As data science consultants, we have come across all manner of working situations, with varying degrees of freedom in how we as a team can jump into the client’s existing data science framework. Each team member logging in via their own laptop to a common edge node and sharing results from a git repository is a common setup. Another one that we are seeing more frequently (and encourage the use of) is an installation of JupyterHub on a client’s server.
JupyterHub is a central server that will run the backend for Jupyter Notebooks. Setting up JupyterHub is beyond the scope of this blog post, as there are many site-specific considerations to take into account. Here is a link JupyterHub’s documentation to help you set this up. JupyterHub is usually located on a cluster’s edge node, which means that the processing power (and RAM) of an edge node is the workhorse behind your analysis. Further, accessing data for analysis is usually much easier and faster when the server is located on the same cluster behind the firewall.

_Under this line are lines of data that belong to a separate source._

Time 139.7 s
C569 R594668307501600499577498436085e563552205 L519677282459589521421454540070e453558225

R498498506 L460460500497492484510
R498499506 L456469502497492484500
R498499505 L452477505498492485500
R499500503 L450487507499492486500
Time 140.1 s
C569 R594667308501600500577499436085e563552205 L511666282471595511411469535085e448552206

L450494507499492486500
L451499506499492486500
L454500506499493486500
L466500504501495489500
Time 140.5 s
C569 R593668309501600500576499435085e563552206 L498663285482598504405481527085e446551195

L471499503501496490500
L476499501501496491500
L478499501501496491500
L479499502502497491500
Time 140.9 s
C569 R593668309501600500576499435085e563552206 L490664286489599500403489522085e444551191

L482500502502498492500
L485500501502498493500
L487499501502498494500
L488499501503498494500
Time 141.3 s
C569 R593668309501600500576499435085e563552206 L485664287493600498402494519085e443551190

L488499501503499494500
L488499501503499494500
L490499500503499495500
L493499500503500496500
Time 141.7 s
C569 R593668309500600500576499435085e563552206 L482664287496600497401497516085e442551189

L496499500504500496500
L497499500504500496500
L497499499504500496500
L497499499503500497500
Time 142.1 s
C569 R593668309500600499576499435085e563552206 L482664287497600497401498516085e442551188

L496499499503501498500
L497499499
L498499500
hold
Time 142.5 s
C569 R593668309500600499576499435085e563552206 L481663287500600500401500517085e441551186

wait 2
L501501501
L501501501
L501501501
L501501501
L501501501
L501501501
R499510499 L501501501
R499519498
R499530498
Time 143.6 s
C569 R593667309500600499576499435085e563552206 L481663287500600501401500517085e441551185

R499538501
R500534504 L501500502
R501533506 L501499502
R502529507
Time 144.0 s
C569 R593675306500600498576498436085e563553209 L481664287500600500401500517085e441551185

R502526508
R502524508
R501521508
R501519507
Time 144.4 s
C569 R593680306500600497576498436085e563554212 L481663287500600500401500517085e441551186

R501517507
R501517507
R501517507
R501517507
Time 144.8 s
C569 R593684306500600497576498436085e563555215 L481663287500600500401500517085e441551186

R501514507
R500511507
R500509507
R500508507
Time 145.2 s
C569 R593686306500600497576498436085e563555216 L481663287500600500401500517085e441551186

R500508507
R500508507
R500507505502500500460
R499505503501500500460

One advantage of running a common JupyterHub server: sharing and copying Notebooks between data scientists is easier when they are all on the same server. By default, JupyterHub users can only access directories in their home directories, but if people put a symbolic link in their home directories to a shared directory between all team members, then the team can see and run each other’s Notebooks. This moves the barrier to collaboration even lower.